Key considerations for this approach include:

a.   Storing keys in-memory using a HashMap-like data structure for fast lookups. All the keys and respective offsets in the file are stored in RAM.

b.   The actual <key, value> pairs are stored in a file.

c.    When appending a new key-value pair to the file, the hash map is updated to reflect the offset of the recently written data. This mechanism accommodates both the insertion of new keys and updates to existing ones.

d.   To retrieve a value, the hash map is employed to locate the offset in the data file. Subsequently, the system seeks to that location and reads the corresponding value.

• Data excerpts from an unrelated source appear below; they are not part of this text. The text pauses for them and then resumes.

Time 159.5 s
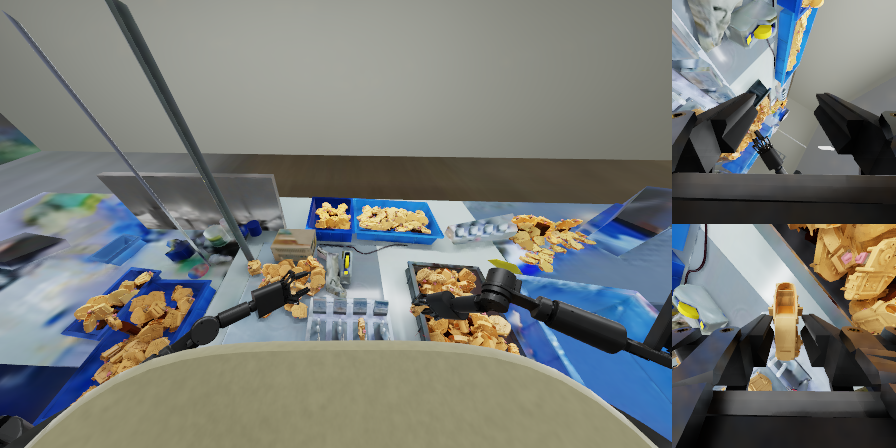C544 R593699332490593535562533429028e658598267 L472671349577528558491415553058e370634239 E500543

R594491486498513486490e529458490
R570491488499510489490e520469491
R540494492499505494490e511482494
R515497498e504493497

e.   Write operations follow an append-only paradigm, ensuring that writes progress sequentially without the need for seeking. The system always considers the latest entry for a given key in the file.

f.     To optimize space utilization, old and deleted values undergo compaction or merging processes.

 

Let me explain the procedure in detail.

 

Step 1: Suppose I want to store a key-value pair in the storage system, such as <1, hello>.

 

In this scenario:

a.   We open a file and append the data <1, hello> to it.

b.   The key and the starting offset of this entry are stored in the HashMap.

 

This process can be illustrated in the figure below.

 


 

Let me add following entries.

 

<2, hi>

<3, there>

 


 

How to read the entry?

To retrieve the value linked to the key 2, I will query the HashMap using the key 2, obtain the offset of that entry, and then navigate to the corresponding file offset location to retrieve and return the value.

 

How to update the value associated with an entry?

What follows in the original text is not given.